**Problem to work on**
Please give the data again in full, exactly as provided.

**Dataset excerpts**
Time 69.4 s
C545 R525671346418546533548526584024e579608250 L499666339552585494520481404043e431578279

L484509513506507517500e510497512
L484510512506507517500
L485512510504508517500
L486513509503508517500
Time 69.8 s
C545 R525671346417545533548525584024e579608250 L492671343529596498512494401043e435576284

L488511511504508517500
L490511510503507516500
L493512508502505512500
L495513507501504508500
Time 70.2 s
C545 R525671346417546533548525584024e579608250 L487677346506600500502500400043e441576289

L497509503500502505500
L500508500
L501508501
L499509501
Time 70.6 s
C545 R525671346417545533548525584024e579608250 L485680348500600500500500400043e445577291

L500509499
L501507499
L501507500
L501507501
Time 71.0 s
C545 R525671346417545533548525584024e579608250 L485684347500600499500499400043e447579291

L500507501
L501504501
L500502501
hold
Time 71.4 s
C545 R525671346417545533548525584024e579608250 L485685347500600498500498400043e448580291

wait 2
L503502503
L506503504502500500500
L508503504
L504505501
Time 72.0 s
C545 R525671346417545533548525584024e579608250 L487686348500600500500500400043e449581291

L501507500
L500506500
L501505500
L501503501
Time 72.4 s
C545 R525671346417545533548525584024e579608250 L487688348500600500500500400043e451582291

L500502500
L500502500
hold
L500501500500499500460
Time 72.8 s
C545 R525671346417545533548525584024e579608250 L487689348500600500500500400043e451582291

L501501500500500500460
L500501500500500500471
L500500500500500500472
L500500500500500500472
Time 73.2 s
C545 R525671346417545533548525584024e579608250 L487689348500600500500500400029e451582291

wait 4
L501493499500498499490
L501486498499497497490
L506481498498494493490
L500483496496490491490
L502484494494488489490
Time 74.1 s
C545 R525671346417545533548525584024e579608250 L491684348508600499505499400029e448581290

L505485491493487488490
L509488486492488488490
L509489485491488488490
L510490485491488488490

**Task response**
Time 69.4 s
C545 R525671346418546533548526584024e579608250 L499666339552585494520481404043e431578279

L484509513506507517500e510497512
L484510512506507517500
L485512510504508517500
L486513509503508517500
Time 69.8 s
C545 R525671346417545533548525584024e579608250 L492671343529596498512494401043e435576284

L488511511504508517500
L490511510503507516500
L493512508502505512500
L495513507501504508500
Time 70.2 s
C545 R525671346417546533548525584024e579608250 L487677346506600500502500400043e441576289

L497509503500502505500
L500508500
L501508501
L499509501
Time 70.6 s
C545 R525671346417545533548525584024e579608250 L485680348500600500500500400043e445577291

L500509499
L501507499
L501507500
L501507501
Time 71.0 s
C545 R525671346417545533548525584024e579608250 L485684347500600499500499400043e447579291

L500507501
L501504501
L500502501
hold
Time 71.4 s
C545 R525671346417545533548525584024e579608250 L485685347500600498500498400043e448580291

wait 2
L503502503
L506503504502500500500
L508503504
L504505501
Time 72.0 s
C545 R525671346417545533548525584024e579608250 L487686348500600500500500400043e449581291

L501507500
L500506500
L501505500
L501503501
Time 72.4 s
C545 R525671346417545533548525584024e579608250 L487688348500600500500500400043e451582291

L500502500
L500502500
hold
L500501500500499500460
Time 72.8 s
C545 R525671346417545533548525584024e579608250 L487689348500600500500500400043e451582291

L501501500500500500460
L500501500500500500471
L500500500500500500472
L500500500500500500472
Time 73.2 s
C545 R525671346417545533548525584024e579608250 L487689348500600500500500400029e451582291

wait 4
L501493499500498499490
L501486498499497497490
L506481498498494493490
L500483496496490491490
L502484494494488489490
Time 74.1 s
C545 R525671346417545533548525584024e579608250 L491684348508600499505499400029e448581290

L505485491493487488490
L509488486492488488490
L509489485491488488490
L510490485491488488490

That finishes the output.